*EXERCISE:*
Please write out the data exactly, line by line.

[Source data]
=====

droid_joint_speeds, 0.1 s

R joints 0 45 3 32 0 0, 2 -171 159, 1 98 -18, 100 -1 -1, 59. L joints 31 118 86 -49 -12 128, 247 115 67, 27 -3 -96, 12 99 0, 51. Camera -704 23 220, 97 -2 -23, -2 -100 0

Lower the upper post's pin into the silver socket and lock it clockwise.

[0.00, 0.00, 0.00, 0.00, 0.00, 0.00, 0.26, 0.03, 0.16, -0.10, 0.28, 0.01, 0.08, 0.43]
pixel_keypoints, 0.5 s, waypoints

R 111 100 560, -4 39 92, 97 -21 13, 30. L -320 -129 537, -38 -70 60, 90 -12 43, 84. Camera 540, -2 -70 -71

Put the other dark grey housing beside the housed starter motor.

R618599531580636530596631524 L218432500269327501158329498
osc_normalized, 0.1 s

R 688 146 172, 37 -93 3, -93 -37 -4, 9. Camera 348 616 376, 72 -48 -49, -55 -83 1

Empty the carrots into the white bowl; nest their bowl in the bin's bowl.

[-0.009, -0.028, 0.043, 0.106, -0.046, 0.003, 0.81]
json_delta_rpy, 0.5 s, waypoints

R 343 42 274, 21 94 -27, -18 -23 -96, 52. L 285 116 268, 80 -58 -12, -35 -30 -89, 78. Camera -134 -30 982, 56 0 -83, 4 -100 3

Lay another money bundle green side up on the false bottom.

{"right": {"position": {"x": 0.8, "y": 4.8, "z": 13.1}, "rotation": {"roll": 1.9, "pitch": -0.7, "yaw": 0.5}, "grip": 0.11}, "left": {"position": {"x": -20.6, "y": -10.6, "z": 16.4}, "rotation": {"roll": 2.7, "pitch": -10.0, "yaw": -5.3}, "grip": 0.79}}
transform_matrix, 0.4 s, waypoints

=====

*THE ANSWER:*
droid_joint_speeds, 0.1 s

R joints 0 45 3 32 0 0, 2 -171 159, 1 98 -18, 100 -1 -1, 59. L joints 31 118 86 -49 -12 128, 247 115 67, 27 -3 -96, 12 99 0, 51. Camera -704 23 220, 97 -2 -23, -2 -100 0

Lower the upper post's pin into the silver socket and lock it clockwise.

[0.00, 0.00, 0.00, 0.00, 0.00, 0.00, 0.26, 0.03, 0.16, -0.10, 0.28, 0.01, 0.08, 0.43]
pixel_keypoints, 0.5 s, waypoints

R 111 100 560, -4 39 92, 97 -21 13, 30. L -320 -129 537, -38 -70 60, 90 -12 43, 84. Camera 540, -2 -70 -71

Put the other dark grey housing beside the housed starter motor.

R618599531580636530596631524 L218432500269327501158329498
osc_normalized, 0.1 s

R 688 146 172, 37 -93 3, -93 -37 -4, 9. Camera 348 616 376, 72 -48 -49, -55 -83 1

Empty the carrots into the white bowl; nest their bowl in the bin's bowl.

[-0.009, -0.028, 0.043, 0.106, -0.046, 0.003, 0.81]
json_delta_rpy, 0.5 s, waypoints

R 343 42 274, 21 94 -27, -18 -23 -96, 52. L 285 116 268, 80 -58 -12, -35 -30 -89, 78. Camera -134 -30 982, 56 0 -83, 4 -100 3

Lay another money bundle green side up on the false bottom.

{"right": {"position": {"x": 0.8, "y": 4.8, "z": 13.1}, "rotation": {"roll": 1.9, "pitch": -0.7, "yaw": 0.5}, "grip": 0.11}, "left": {"position": {"x": -20.6, "y": -10.6, "z": 16.4}, "rotation": {"roll": 2.7, "pitch": -10.0, "yaw": -5.3}, "grip": 0.79}}
transform_matrix, 0.4 s, waypoints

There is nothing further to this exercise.